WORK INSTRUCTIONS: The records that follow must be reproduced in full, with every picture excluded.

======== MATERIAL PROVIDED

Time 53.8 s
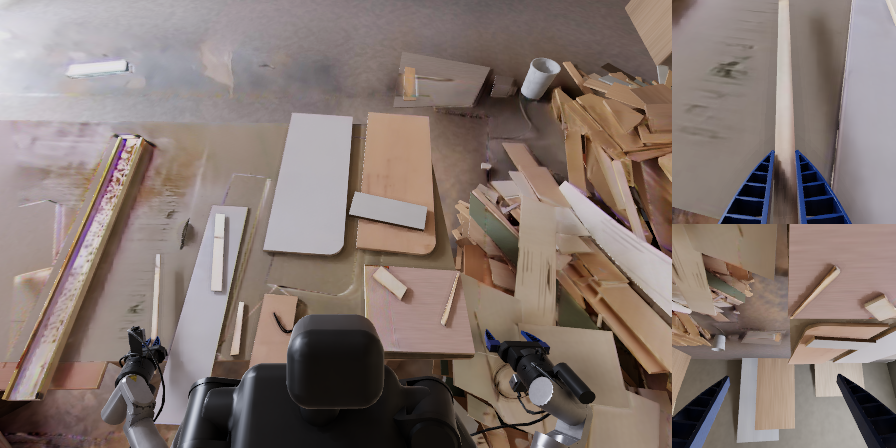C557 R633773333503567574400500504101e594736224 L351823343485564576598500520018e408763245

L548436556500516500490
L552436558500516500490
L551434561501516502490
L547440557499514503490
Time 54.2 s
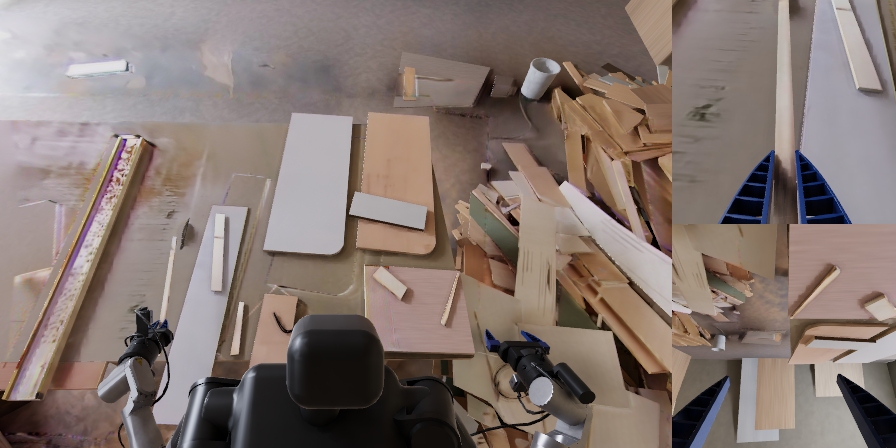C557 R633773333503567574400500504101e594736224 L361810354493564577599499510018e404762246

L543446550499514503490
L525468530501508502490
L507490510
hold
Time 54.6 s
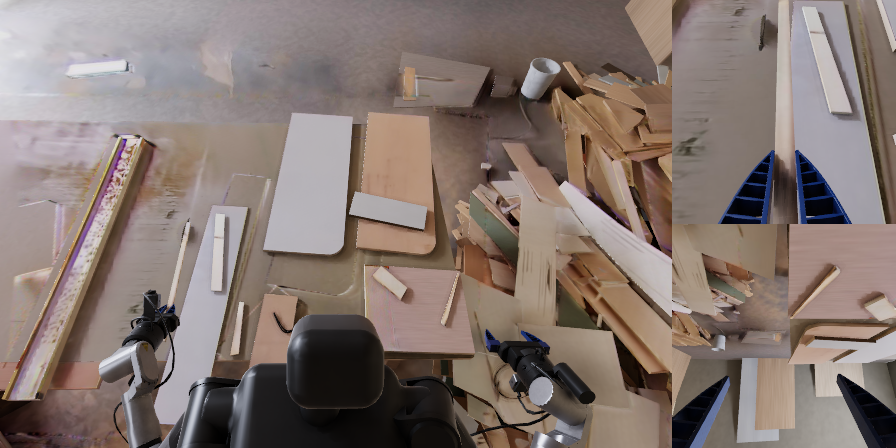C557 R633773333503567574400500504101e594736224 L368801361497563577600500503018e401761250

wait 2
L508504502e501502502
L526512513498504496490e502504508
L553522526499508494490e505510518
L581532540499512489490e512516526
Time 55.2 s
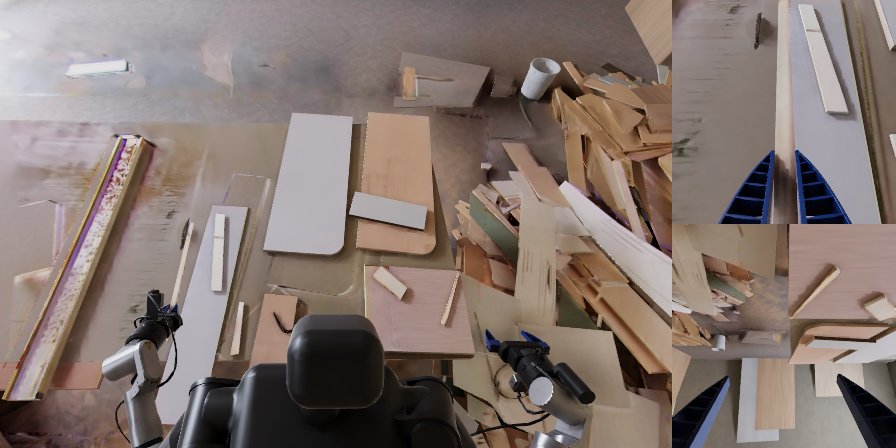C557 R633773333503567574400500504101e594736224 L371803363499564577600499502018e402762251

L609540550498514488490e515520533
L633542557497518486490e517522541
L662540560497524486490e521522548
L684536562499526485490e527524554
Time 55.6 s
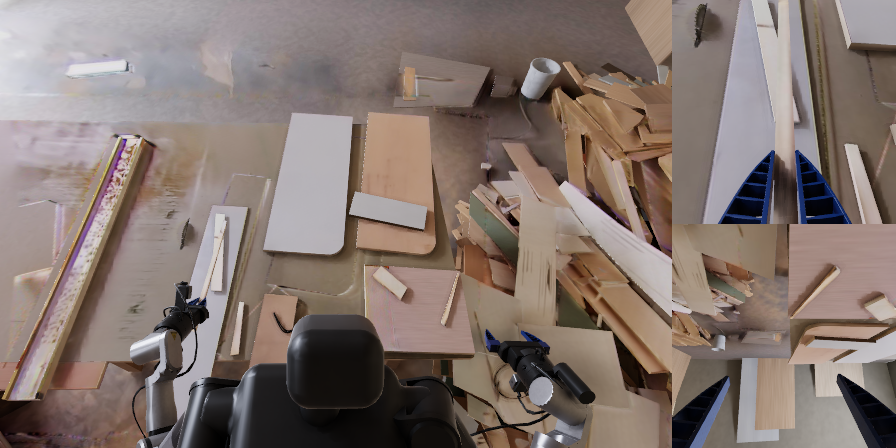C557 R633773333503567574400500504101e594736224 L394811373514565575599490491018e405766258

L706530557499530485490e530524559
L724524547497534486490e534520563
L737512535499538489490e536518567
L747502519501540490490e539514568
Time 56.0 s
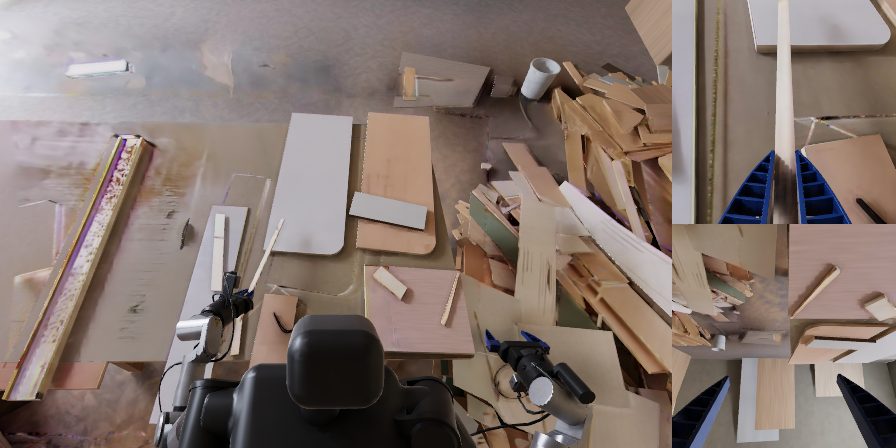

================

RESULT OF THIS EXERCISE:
Time 53.8 s
C557 R633773333503567574400500504101e594736224 L351823343485564576598500520018e408763245

L548436556500516500490
L552436558500516500490
L551434561501516502490
L547440557499514503490
Time 54.2 s
C557 R633773333503567574400500504101e594736224 L361810354493564577599499510018e404762246

L543446550499514503490
L525468530501508502490
L507490510
hold
Time 54.6 s
C557 R633773333503567574400500504101e594736224 L368801361497563577600500503018e401761250

wait 2
L508504502e501502502
L526512513498504496490e502504508
L553522526499508494490e505510518
L581532540499512489490e512516526
Time 55.2 s
C557 R633773333503567574400500504101e594736224 L371803363499564577600499502018e402762251

L609540550498514488490e515520533
L633542557497518486490e517522541
L662540560497524486490e521522548
L684536562499526485490e527524554
Time 55.6 s
C557 R633773333503567574400500504101e594736224 L394811373514565575599490491018e405766258

L706530557499530485490e530524559
L724524547497534486490e534520563
L737512535499538489490e536518567
L747502519501540490490e539514568
Time 56.0 s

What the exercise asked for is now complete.